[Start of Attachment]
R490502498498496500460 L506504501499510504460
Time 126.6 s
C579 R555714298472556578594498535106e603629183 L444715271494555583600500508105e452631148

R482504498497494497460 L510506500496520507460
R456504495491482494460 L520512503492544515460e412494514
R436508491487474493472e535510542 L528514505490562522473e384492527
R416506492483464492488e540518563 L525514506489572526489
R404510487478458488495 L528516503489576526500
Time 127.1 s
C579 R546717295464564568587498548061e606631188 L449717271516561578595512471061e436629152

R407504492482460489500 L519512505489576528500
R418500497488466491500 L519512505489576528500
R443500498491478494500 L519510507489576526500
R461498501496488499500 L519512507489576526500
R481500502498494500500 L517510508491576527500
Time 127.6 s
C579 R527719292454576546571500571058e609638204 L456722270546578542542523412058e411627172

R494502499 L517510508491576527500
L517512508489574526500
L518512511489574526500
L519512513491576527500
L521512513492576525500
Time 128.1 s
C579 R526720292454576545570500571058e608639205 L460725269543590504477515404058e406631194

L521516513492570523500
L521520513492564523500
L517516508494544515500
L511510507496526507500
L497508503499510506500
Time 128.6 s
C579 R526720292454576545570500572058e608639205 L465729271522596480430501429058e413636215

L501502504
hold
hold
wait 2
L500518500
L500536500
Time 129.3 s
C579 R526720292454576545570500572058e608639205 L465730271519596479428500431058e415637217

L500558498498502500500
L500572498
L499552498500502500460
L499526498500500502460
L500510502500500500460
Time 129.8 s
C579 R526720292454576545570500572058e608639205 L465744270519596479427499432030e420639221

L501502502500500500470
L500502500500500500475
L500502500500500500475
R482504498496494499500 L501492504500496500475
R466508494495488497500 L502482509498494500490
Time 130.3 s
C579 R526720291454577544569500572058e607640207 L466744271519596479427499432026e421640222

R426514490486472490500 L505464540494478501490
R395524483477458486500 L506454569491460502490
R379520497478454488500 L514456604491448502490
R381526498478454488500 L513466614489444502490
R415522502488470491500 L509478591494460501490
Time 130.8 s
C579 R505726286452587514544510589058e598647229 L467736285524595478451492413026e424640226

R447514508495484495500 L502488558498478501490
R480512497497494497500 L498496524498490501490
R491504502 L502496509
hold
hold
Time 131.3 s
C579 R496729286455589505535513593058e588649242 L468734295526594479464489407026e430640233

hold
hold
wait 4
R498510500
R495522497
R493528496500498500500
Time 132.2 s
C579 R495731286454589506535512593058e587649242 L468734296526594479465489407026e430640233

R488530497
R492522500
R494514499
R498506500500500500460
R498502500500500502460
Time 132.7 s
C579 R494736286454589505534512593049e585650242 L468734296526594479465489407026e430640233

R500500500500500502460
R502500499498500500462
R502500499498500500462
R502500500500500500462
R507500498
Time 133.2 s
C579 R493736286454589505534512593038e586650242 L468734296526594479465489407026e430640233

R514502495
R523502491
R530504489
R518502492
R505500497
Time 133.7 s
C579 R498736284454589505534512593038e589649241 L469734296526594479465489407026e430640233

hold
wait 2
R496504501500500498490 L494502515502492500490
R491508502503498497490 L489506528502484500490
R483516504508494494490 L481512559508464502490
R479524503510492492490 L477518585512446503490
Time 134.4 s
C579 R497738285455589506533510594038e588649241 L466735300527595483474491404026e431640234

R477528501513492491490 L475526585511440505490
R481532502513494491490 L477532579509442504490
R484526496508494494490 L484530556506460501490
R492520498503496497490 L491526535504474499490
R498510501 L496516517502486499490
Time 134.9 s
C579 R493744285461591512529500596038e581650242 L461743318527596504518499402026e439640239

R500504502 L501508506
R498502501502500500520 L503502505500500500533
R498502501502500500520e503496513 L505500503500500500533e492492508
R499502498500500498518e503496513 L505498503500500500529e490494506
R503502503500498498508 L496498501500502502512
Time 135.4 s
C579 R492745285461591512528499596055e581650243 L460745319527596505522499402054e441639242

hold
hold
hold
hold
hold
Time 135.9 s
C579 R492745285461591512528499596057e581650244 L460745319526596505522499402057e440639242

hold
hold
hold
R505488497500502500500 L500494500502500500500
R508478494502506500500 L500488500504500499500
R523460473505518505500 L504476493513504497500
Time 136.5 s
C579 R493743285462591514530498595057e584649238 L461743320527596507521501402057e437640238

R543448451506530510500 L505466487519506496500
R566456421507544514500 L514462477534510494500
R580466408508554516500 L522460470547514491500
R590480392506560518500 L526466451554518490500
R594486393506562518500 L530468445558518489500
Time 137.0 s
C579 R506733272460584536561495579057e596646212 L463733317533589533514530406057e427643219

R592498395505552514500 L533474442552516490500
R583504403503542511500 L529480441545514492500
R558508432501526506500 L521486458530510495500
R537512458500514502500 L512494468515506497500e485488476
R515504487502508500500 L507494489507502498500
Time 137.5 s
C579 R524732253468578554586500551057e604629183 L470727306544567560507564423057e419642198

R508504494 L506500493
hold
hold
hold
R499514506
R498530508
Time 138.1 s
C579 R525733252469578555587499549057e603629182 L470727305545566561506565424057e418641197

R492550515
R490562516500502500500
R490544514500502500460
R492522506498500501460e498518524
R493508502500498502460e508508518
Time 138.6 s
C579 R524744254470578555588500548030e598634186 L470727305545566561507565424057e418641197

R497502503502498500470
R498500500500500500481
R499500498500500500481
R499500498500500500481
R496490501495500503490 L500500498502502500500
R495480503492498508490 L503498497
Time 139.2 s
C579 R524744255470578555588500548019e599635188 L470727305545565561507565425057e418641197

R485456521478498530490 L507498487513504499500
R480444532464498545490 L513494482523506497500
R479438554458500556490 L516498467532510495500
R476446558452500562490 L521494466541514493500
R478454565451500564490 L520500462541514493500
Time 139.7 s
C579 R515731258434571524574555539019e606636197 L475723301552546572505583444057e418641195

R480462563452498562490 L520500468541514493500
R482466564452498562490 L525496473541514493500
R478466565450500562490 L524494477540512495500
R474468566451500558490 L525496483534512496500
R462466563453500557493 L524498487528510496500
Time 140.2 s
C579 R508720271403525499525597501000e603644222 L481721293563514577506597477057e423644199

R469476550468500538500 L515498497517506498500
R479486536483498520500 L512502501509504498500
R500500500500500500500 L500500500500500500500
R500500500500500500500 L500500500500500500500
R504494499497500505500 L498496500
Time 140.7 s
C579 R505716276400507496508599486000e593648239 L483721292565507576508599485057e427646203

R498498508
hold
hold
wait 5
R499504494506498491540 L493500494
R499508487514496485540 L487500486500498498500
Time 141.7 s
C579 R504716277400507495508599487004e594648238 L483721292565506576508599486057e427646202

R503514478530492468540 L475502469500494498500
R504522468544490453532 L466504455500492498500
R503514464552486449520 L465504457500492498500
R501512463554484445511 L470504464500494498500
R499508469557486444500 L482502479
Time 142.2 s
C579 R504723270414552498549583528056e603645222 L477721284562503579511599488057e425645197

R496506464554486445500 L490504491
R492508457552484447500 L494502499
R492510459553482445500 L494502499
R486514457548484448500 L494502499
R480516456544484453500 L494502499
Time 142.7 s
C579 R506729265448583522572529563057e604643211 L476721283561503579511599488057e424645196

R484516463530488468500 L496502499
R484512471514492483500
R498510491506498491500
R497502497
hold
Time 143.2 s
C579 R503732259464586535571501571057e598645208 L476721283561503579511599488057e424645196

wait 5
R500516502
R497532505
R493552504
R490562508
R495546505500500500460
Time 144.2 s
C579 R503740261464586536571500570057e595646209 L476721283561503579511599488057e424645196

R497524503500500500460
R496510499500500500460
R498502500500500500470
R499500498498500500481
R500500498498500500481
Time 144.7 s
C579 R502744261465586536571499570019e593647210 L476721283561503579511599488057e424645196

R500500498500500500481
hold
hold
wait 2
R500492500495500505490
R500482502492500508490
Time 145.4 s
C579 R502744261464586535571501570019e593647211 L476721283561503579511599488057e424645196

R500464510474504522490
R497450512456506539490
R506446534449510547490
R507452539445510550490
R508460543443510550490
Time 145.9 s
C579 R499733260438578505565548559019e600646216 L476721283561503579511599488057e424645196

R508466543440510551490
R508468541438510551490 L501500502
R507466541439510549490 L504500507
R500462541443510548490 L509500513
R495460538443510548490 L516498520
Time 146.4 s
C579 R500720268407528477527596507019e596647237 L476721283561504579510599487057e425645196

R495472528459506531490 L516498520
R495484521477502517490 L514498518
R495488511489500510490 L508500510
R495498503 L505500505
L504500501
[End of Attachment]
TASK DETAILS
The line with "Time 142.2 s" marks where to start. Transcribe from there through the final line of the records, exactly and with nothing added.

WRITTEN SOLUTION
Time 142.2 s
C579 R504723270414552498549583528056e603645222 L477721284562503579511599488057e425645197

R496506464554486445500 L490504491
R492508457552484447500 L494502499
R492510459553482445500 L494502499
R486514457548484448500 L494502499
R480516456544484453500 L494502499
Time 142.7 s
C579 R506729265448583522572529563057e604643211 L476721283561503579511599488057e424645196

R484516463530488468500 L496502499
R484512471514492483500
R498510491506498491500
R497502497
hold
Time 143.2 s
C579 R503732259464586535571501571057e598645208 L476721283561503579511599488057e424645196

wait 5
R500516502
R497532505
R493552504
R490562508
R495546505500500500460
Time 144.2 s
C579 R503740261464586536571500570057e595646209 L476721283561503579511599488057e424645196

R497524503500500500460
R496510499500500500460
R498502500500500500470
R499500498498500500481
R500500498498500500481
Time 144.7 s
C579 R502744261465586536571499570019e593647210 L476721283561503579511599488057e424645196

R500500498500500500481
hold
hold
wait 2
R500492500495500505490
R500482502492500508490
Time 145.4 s
C579 R502744261464586535571501570019e593647211 L476721283561503579511599488057e424645196

R500464510474504522490
R497450512456506539490
R506446534449510547490
R507452539445510550490
R508460543443510550490
Time 145.9 s
C579 R499733260438578505565548559019e600646216 L476721283561503579511599488057e424645196

R508466543440510551490
R508468541438510551490 L501500502
R507466541439510549490 L504500507
R500462541443510548490 L509500513
R495460538443510548490 L516498520
Time 146.4 s
C579 R500720268407528477527596507019e596647237 L476721283561504579510599487057e425645196

R495472528459506531490 L516498520
R495484521477502517490 L514498518
R495488511489500510490 L508500510
R495498503 L505500505
L504500501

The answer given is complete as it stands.